The Atlanta City Council on Monday voted to inject another $12 million of federal money into its emergency rental assistance (ERA) account, paving the way for the city to accept more applicants for vital government funds as the pandemic threatens the financial and housing stability of tens of thousands in the metro area.

The newly passed ordinance authorizes the city’s chief financial officer to “create all necessary funds and project numbers to support the 2021 ERA Program 2 Grant,” according to the legislation, which was sponsored by Councilwoman Andrea Boone. 

The move adds much-needed cash to a program that’s currently working on distributing the initial $15.2 million allocated by the U.S. Department of the Treasury. 

The legislation is complemented by another ordinance Boone sponsored, which amends an agreement with United Way of Greater Atlanta, the organization that’s been managing the city’s ERA program, “to facilitate the city’s COVID-19 Emergency Rental Assistance Program to extend the term of the agreement through Jan. 31, 2022,” among other actions. 

These updates could also precede the relaxation of the program’s documentation requirements, which demand renters and landlords seeking aid provide paperwork that proves how the public health crisis has impacted their finances and become a detriment to their housing security. 

In August, the Treasury Department eased such regulations, which housing experts and legal professionals have told Atlanta Civic Circle have been preventing people in need from accessing crucial public money. 

“United Way of Greater Atlanta will be working closely with the City of Atlanta to administer a new round of funding using the revised federal guidelines by mid-to-late October,” United Way spokesman Chad Parker told Atlanta Civic Circle last week. “We will be ensuring that these new federal guidelines are implemented by all our nonprofit partners and administered with compassion and compliance.”

News of the municipal program’s expansion comes on the heels of Fulton County officials declaring they are not considering enacting a temporary ban on evictions that experts have said could buy time for jurisdictions to disseminate ERA funds. 

Though Fulton County — which has its own ERA program separate from the city’s — and Atlanta have been more efficient than many governments across the state when it comes to disbursing this money, Georgia has been notoriously sluggish about spending this cash, according to the National Low Income Housing Coalition. 

State officials have not responded to Atlanta Civic Circle’s repeated requests for comment on the supposed need for eviction moratoria, even after the U.S. Supreme Court squashed a Biden administration halt on such displacement efforts. 

Attorneys with the Atlanta Volunteer Lawyers Foundation, Atlanta Legal Aid Society and Georgia Legal Services Program (GLSP) have told Atlanta Civic Circle that, if state and local officials won’t effect their own eviction bans, the bureaucratic red tape separating tenants and landlords from assistance must be cut. 

Susan Reif, a GLSP housing attorney and the head of the organization’s eviction prevention charge, told Atlanta Civic Circle earlier this month that GLSP is “in favor of any change that would make it easier to get access to the ERA money.

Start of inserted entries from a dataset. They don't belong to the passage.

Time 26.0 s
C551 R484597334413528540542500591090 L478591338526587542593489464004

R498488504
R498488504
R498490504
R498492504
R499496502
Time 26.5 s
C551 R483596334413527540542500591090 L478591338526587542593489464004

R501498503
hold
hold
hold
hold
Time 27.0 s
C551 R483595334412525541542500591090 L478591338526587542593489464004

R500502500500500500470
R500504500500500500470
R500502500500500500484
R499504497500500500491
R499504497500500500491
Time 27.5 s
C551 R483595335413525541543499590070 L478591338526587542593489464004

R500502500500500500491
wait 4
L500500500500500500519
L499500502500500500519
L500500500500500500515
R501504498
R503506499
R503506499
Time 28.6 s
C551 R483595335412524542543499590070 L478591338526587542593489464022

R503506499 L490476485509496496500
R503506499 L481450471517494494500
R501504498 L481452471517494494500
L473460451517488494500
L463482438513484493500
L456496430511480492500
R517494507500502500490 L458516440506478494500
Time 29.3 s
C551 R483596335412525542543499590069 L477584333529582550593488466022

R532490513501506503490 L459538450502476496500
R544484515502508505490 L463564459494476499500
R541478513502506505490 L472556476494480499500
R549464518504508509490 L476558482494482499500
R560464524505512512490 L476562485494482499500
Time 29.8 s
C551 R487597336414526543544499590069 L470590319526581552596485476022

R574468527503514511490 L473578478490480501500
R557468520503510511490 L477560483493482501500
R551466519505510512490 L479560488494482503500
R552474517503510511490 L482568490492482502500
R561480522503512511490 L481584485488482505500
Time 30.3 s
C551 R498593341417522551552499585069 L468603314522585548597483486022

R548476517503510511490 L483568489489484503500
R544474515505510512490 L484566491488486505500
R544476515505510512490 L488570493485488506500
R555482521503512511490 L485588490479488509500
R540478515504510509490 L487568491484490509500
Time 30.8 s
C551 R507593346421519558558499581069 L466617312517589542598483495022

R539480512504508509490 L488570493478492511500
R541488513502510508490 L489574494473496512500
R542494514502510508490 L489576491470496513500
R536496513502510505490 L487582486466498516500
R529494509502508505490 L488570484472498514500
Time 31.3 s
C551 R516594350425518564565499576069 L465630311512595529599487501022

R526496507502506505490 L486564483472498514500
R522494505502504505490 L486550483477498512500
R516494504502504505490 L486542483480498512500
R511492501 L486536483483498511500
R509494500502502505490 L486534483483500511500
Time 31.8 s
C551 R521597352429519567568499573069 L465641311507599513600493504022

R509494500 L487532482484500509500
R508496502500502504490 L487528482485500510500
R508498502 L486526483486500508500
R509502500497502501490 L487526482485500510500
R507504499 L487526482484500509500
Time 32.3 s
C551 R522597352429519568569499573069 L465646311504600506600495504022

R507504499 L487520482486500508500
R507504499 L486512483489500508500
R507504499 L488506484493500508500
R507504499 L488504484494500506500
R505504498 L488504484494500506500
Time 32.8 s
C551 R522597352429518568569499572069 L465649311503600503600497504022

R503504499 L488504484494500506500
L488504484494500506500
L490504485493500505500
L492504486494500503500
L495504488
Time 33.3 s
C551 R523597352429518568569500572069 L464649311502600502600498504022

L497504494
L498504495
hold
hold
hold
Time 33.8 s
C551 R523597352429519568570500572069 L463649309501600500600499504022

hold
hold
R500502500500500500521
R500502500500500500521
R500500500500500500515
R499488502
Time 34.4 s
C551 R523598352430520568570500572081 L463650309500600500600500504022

I understand we have to abide by [U.S. Treasury Department] rules, but we have to look closely at what we require of people.”

AVLF’s Michael Lucas and Atlanta Legal Aid’s Steve Gottlieb echoed Reif’s concerns in recent interviews. 

In August, Elora Raymond, an associate professor of city and regional planning at Georgia Tech, told Atlanta Civic Circle that cumbersome documentation requirements were putting people’s livelihoods in jeopardy. 

“Local jurisdictions should offer 100 percent of rent, allow self-certification by tenants, as recommended by Treasury, instead of requiring paperwork tenants may not have [and] give assistance money to tenants if landlords turn it down so that tenants can pay down their rent debt and secure new housing,” she said at the time. 

Streamlining the process of linking tenants and landlords with ERA assistance, experts have said, would dampen some of the impact the pandemic-spurred eviction crisis could have on metro Atlantans and others.

Even DeKalb County, which has its own eviction moratorium — the only of its kind in the state — has struggled with bureaucratic roadblocks that slow the process of distributing federal funds, leading housing leaders to call on metro Atlanta officials to adopt practices like those in Santa Fe. 

The New Mexico city government launched a program that puts federal money directly into the pockets of renters in need, allowing them to do what they think is necessary to protect them from displacement. 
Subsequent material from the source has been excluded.